A profit and loss account, which may also be referred to as a profit and loss statement, is one section of full financial accounts.
This statement shows the financial performance of the business over the course of a financial year, including the revenues generated from sales, the running costs incurred in generating these revenues, and the resulting profit or loss on operations during that period.
This information enables shareholders and directors to see how the business is performing. It is used by HMRC to calculate the tax liability of the company.
What is a balance sheet?
A balance sheet is another section of full financial accounts. It shows the assets and liabilities of a company (what it owns and owes) and the overall value of the business on the particular date that the balance sheet was completed.
Difference between annual accounts and annual confirmation statements
Annual accounts report on the financial activity of a company during each financial year. Accounts must be prepared every year for Companies House and HMRC.

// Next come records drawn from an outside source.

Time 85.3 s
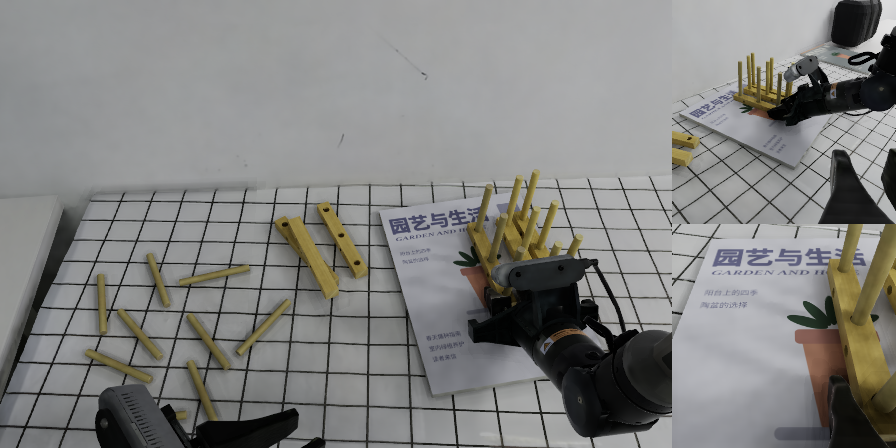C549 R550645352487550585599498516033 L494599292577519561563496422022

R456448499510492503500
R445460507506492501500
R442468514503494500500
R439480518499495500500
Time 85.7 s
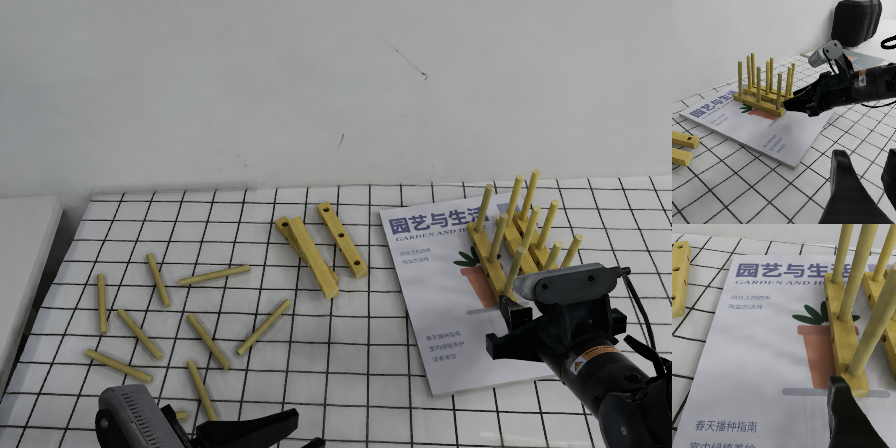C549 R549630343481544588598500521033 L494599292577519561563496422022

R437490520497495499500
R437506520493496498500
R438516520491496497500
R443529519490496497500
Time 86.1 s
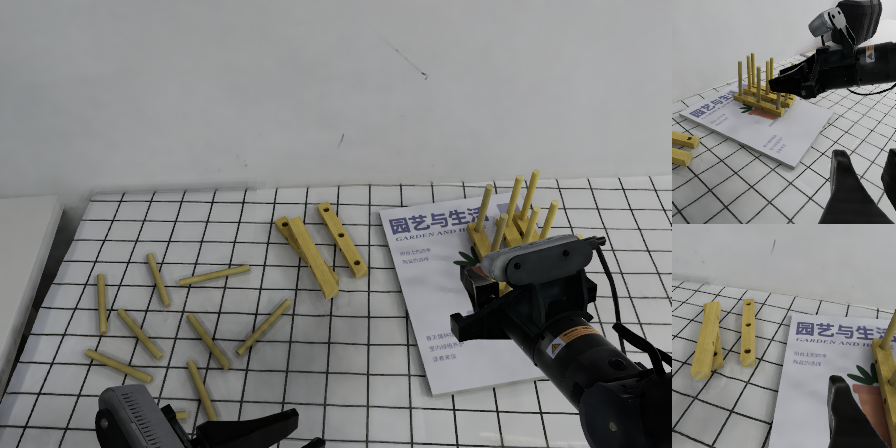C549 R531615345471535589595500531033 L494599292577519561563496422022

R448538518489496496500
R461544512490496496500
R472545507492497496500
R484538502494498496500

Annual confirmation statements should be filed at Companies House at least once every 12 months. The purpose of the statement is to confirm (and update where necessary) key company details on a certain date, including:
- registered office address
- SAIL address
- directors’ details
- secretary details
- shareholders’ or guarantors’ details
- share capital
- nature of business activities
- People with significant control (PSCs) of the company
The company information that can be updated on the confirmation statement are details of shares and shareholders, Standard Industrial Classification (SIC) codes, and exemption from keeping a PSC register. All other changes must be reported to Companies House separately, either before or at the same time as filing the confirmation statement.